La práctica no se logra de la noche a la mañana, debe mantenerse diariamente, y Ye Chen podía sentir que su avance no estaba lejos.
…
En el Club Nocturno Tianyuan de la Ciudad Zhonghai.
En la sala VIP más grande, un grupo de hombres con auras amenazantes estaba sentado dentro, entre ellos estaba Zhao Hu, quien había sido completamente golpeado por Ye Chen hoy.
—Jefe, tienes que defenderme, ese mocoso sabía que yo era uno de los tuyos y aun así hirió a tantos de mis muchachos, incluso se llevó el tributo destinado para ti —Zhao Hu se quejó al Jefe sentado a la cabecera de la mesa.

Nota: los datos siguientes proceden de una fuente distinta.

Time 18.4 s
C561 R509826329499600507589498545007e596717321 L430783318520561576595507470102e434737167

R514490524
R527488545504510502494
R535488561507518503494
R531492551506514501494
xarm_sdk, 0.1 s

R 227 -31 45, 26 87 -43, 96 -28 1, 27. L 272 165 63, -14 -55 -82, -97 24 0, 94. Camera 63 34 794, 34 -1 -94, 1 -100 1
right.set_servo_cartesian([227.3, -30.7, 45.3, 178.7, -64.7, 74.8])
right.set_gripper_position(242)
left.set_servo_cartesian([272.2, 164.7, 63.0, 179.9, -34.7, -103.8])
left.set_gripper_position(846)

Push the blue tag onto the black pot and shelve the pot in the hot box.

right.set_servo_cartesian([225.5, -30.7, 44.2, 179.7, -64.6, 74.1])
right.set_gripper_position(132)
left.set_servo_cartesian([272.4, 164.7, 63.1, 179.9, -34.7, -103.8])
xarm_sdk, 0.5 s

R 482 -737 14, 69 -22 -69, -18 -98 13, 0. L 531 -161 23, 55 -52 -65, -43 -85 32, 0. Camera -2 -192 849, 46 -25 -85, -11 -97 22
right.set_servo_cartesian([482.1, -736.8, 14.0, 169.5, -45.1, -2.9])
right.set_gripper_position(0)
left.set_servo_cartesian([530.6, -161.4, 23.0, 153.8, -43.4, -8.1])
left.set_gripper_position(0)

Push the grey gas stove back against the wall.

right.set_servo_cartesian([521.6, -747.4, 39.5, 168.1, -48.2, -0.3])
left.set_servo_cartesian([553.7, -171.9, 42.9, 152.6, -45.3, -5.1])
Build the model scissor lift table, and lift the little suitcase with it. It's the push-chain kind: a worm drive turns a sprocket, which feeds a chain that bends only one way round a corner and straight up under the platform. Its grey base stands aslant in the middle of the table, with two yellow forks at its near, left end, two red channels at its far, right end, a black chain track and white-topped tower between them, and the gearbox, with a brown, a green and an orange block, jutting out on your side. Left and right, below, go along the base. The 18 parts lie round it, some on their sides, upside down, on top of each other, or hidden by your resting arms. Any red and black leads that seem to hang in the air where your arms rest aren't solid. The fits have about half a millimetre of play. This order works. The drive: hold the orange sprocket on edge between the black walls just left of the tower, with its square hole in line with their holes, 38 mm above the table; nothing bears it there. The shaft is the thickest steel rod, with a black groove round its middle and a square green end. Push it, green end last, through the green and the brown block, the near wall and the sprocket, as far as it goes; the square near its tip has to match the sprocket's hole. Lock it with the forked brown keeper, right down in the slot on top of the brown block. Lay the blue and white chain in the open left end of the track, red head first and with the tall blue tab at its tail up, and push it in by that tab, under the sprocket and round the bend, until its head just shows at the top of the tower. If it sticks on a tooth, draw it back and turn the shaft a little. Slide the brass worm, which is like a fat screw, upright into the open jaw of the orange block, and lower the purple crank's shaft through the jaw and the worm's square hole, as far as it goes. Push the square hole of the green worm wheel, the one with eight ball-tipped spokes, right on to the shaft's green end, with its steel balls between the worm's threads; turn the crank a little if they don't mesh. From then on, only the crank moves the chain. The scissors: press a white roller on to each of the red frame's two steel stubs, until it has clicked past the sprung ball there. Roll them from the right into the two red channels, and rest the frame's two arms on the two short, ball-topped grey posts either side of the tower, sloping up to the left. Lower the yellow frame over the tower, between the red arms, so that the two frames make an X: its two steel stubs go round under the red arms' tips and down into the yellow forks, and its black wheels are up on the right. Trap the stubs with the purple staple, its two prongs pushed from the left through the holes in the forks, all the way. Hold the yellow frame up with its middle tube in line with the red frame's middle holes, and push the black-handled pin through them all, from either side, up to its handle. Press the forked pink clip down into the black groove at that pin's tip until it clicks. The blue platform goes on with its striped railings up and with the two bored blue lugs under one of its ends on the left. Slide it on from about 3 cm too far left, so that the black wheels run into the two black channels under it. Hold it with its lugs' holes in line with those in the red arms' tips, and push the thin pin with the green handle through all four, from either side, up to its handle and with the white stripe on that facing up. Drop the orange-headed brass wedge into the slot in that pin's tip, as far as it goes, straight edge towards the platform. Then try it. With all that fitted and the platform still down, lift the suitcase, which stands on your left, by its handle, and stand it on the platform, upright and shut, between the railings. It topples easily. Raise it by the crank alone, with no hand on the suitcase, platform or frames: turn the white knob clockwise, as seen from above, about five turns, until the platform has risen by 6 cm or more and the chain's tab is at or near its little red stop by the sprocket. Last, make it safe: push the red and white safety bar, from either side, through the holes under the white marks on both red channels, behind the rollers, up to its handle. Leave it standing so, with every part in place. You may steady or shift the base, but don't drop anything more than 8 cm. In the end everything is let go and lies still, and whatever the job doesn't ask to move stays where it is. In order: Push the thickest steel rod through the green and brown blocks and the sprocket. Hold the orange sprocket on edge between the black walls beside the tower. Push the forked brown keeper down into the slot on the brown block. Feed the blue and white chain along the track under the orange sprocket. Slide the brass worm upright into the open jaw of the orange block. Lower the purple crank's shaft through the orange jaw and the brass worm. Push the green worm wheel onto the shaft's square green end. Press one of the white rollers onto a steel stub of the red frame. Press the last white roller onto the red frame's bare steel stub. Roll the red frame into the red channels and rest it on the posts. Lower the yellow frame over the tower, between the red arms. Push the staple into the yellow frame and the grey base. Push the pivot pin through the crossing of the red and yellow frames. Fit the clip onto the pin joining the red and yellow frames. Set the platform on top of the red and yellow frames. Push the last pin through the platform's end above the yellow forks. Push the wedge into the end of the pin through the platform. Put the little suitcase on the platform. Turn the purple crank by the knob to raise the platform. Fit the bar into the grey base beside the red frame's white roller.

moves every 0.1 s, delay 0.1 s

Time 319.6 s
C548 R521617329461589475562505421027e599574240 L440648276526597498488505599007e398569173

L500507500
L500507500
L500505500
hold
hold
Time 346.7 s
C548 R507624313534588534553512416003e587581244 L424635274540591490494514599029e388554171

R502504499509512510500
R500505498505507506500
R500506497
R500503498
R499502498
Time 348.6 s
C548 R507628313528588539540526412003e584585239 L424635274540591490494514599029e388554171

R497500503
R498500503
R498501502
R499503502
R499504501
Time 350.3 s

El Jefe, una figura importante incluso en Zhonghai, despiadado y astuto, era el señor de la guerra de confianza de Zhao Siye.
En el Distrito Este de la Ciudad, su influencia no tenía rival.
—Inútil —el Jefe resopló fríamente—.
Si docenas de ustedes fueron derrotados por una sola persona, ¿de qué sirven?
—Jefe, hay algo raro en ese chico.
Incluso mi hombre Ah Long no fue rival para él —dijo Zhao Hu con cara de enfado, tratando de defenderse.
—Ese Ah Long, es un soldado retirado de fuerzas especiales, ¿verdad?
—el Jefe entrecerró ligeramente los ojos—.
¿Incluso él no fue rival?
Interesante.
¿Cómo se llama el chico?
—Su nombre es Ye Chen.
Trabaja en el departamento de marketing del Grupo Su.
Aquí está su foto.
Zhao Hu buscó torpemente una foto y se la entregó al Jefe, y la foto mostraba claramente a Ye Chen.
—¿Un simple empleado logró derrotar a todos tus hermanos?
Ah Hu, conoces las consecuencias de mentirme —el Jefe dijo con una risa fría mientras tomaba la foto.
Sobresaltado, Zhao Hu se arrodilló apresuradamente, su rostro sombrío:
—Jefe, aunque me prestara el valor, no me atrevería a mentirle.
—Hmph, eso pensé, no tienes las agallas para engañarme —el Jefe pasó la foto a un subordinado—.
Ve, investígalo.
Si no hay problema, acábalo y recupera el dinero.
Atreverse a tomar el dinero de mi Jefe, está pidiendo la muerte.
—Sí —un subordinado tomó la foto y se fue.
Mientras Zhao Hu pensaba en Ye Chen pronto arrodillado ante él rogando por piedad, su rostro se iluminó con emoción: «Ye Chen, estás acabado esta vez».